The final chapter, “Sunappu Seen from Abroad: Reconsidering the Exhibition New Japanese Photography” examines how Japanese photography was interpreted in the first major international postwar exhibition of the medium, curated by John Szarkowski at the Museum of Modern Art, New York in 1974. Sunappu images dominated the exhibition, though other genres were included. However, the complexities of sunappu were not well understood by either Szarkowski or the audience. Lacking any historical context, viewers interpreted the images in a straightforward fashion “as raw and transparent visual documents of contemporary Japanese society” (p. 254). This was due in large part to sunappu’s distinctive qualities, namely “its relative indifference to personal expressions and concern for realistic representations of the world” (p. 273). The dissertation concludes with a short chapter addressing shifts in photographic practices from the 1980s onward that have since overtaken sunappu as a primary means of expression.
This is a major contribution to the scholarly literature that adds significantly to our understanding of twentieth-century Japanese photography. In lucid prose, Kai articulates the changing contours of sunappu over time and convincingly argues for its usefulness as a singular diachronic concept linking a disparate array of images. This project will be of particular interest to scholars of modern Japanese art, history, and culture as well as a broader audience interested in photography and visual culture in general.
Karen M. Fraser
Department of Art and Art History
Santa Clara University
kmfraser@scu.edu
Primary Sources
Photographic magazines: Camera, Photo Times, Asahi Camera, Camera Mainichi, among others.

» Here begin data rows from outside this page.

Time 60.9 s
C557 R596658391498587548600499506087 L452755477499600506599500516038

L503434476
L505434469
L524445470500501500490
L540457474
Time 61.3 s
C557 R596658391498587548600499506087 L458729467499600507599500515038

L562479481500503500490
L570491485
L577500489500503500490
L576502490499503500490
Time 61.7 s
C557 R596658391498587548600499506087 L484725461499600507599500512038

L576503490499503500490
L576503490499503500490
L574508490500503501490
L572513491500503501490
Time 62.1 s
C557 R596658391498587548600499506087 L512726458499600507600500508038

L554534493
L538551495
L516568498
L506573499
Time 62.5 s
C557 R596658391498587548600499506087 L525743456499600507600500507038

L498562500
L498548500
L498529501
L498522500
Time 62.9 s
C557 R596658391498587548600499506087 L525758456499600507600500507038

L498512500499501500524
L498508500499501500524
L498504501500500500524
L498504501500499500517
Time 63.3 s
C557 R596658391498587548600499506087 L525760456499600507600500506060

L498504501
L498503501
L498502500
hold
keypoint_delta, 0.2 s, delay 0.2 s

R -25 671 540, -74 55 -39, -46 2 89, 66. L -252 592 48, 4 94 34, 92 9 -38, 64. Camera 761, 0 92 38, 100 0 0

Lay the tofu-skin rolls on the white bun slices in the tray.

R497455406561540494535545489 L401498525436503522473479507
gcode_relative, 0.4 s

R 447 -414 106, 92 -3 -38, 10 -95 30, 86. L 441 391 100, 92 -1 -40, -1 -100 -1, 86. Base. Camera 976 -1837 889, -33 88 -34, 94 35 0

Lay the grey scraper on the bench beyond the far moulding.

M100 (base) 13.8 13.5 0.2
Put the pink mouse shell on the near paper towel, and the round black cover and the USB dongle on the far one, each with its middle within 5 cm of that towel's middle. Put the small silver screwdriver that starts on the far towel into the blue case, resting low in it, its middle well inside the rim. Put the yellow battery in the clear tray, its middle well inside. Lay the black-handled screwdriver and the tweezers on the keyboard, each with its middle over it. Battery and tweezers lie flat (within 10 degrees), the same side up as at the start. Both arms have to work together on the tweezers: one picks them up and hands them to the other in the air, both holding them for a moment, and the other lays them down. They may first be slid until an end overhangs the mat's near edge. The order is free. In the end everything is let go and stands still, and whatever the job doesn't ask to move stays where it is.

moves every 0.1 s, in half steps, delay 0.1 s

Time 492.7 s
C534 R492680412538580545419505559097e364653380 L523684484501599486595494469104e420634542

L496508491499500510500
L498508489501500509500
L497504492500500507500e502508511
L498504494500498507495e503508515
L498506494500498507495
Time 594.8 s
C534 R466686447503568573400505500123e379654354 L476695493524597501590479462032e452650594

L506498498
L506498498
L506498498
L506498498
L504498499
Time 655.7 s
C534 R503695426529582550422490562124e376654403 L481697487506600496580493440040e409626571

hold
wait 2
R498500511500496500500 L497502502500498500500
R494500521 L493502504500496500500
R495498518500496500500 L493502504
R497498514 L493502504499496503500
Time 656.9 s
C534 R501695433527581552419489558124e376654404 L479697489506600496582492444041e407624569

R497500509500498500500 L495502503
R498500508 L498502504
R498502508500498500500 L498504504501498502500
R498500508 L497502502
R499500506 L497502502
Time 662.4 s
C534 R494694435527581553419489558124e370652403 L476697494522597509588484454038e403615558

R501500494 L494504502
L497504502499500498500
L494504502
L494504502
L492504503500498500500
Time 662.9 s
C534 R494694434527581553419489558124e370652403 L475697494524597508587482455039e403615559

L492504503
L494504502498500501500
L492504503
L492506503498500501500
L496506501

Photobooks and artist’s books: Ken Domon’s Chikuhō no kodomotachi (The Children of Chikuhō, Tokyo: Patoria shoten, 1960) and Shōmei Tōmatsu’s Okinawa, Okinawa, Okinawa (Tokyo: Shaken, 1969), among others.
Technical guidebooks: Asahi Shimbunsha, ed., Sunappu (Vol. 2, Asahi camera kōza [Asahi Camera Lecture Series], Tokyo: Asashi Shimbunsha, 1955) and Yoshio Watanabe, Sunappu shashin no neraikata utsushikata (How to Aim at and Shoot Sunappu Photography, Vol. 4, Shashin jitsugi dai kōza [Extended Lectures on the Practical Techniques of Photography], Tokyo: Genkōsha, 1937), among others.
Dissertation Information
City University of New York. 2012. 373 pp. Primary Advisor: Geoffrey Batchen.
Image: Spread from Yoshio Watanabe, Sunappu shashin noneraikata utsushikata (How to Aim at and Shoot Sunappu Photography), vol.4, Shashin jitsugi daikôza (Extended Lectures on the Practical Techniques of Photography) (Tokyo: Genkôsha, 1937),unpaginated.